Head outside and play sports as a family. The goal isn’t to be good, it’s to get a fun workout
Updated: August 8, 2012 11:59AM
It should not come as news that the current childhood obesity problem continues to (pardon the pun) expand. On average, almost a third of children in the United States are overweight, many with Type 2 diabetes putting them in line for developing life-threatening diseases (like heart problems) as they get older. Inspired by First Lady Michelle Obama’s organization, Let’s Move!, you also can get your child moving onto a healthy path with some of these tips.
◆ Walk or ride bicycles vs. taking the car on short trips whenever possible. Or, if you must take the car, park a few blocks from your destination and walk the rest of the way.
◆ Take up family sports. On a nice weather day, head to the backyard or a nearby park to kick or throw the ball around. Bring tennis racquets, baseball mitts, bats and any other piece of kid-friendly equipment to get moving with. ◆ On bad weather days, be active indoors. Roll balls along the floor with your feet, race up and down hallways or around the kitchen island.
◆ Combine good eating habits with some great outdoor exercise by planting a vegetable garden. No yard space? Start a community garden in the neighborhood.
Encourage your child’s school to be creative in introducing physical activities:
◆ Perhaps the physical education teacher can help you start a morning or after-school fitness club.
◆ Invite local sports coaches, dance teachers, karate masters and the like to work with students on an occasional basis on the school grounds.
◆ Take a cue from the local gym: Create stations with different fitness activities at each.

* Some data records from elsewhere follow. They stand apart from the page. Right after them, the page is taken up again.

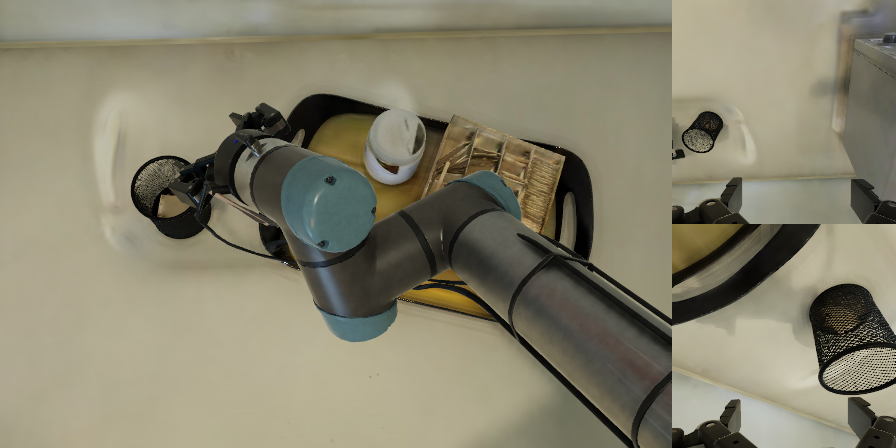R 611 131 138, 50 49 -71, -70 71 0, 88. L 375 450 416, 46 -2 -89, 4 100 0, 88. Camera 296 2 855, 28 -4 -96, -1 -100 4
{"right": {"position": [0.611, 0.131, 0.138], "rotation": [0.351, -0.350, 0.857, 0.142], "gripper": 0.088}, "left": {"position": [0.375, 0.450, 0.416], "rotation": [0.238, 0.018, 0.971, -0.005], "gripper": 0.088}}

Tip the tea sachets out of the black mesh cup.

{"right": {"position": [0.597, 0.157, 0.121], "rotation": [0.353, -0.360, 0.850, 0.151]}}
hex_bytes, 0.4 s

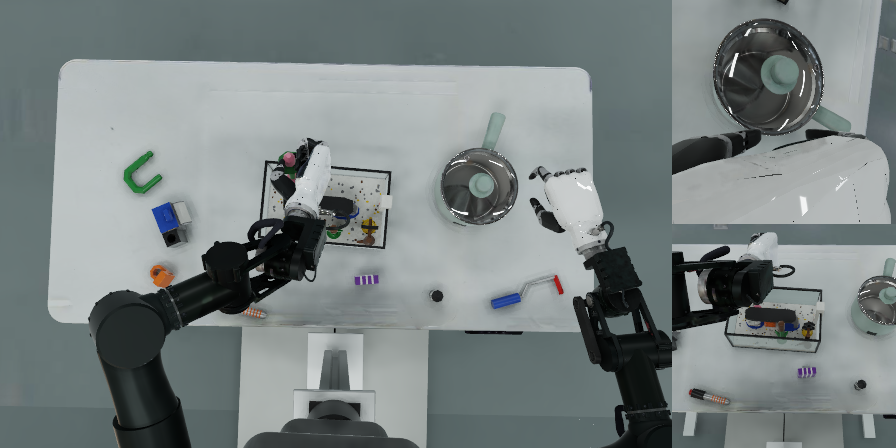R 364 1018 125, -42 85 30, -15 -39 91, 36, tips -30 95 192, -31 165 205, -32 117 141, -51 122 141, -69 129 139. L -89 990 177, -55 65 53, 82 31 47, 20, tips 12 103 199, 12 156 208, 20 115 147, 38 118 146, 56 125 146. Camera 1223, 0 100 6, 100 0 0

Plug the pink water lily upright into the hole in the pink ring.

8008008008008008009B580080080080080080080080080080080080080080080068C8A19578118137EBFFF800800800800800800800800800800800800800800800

Set the timer for seven to 10 minutes and when the timer goes off it is time to switch stations.
◆ Target a goal. Perhaps 12 times running or walking around the block. Once the goal is reached, celebrate by thinking up a new goal.
◆ Infants and preschoolers need plenty of exercise as well. Let your infant explore in a safe environment by making room for him to crawl around the floor at home or in a park.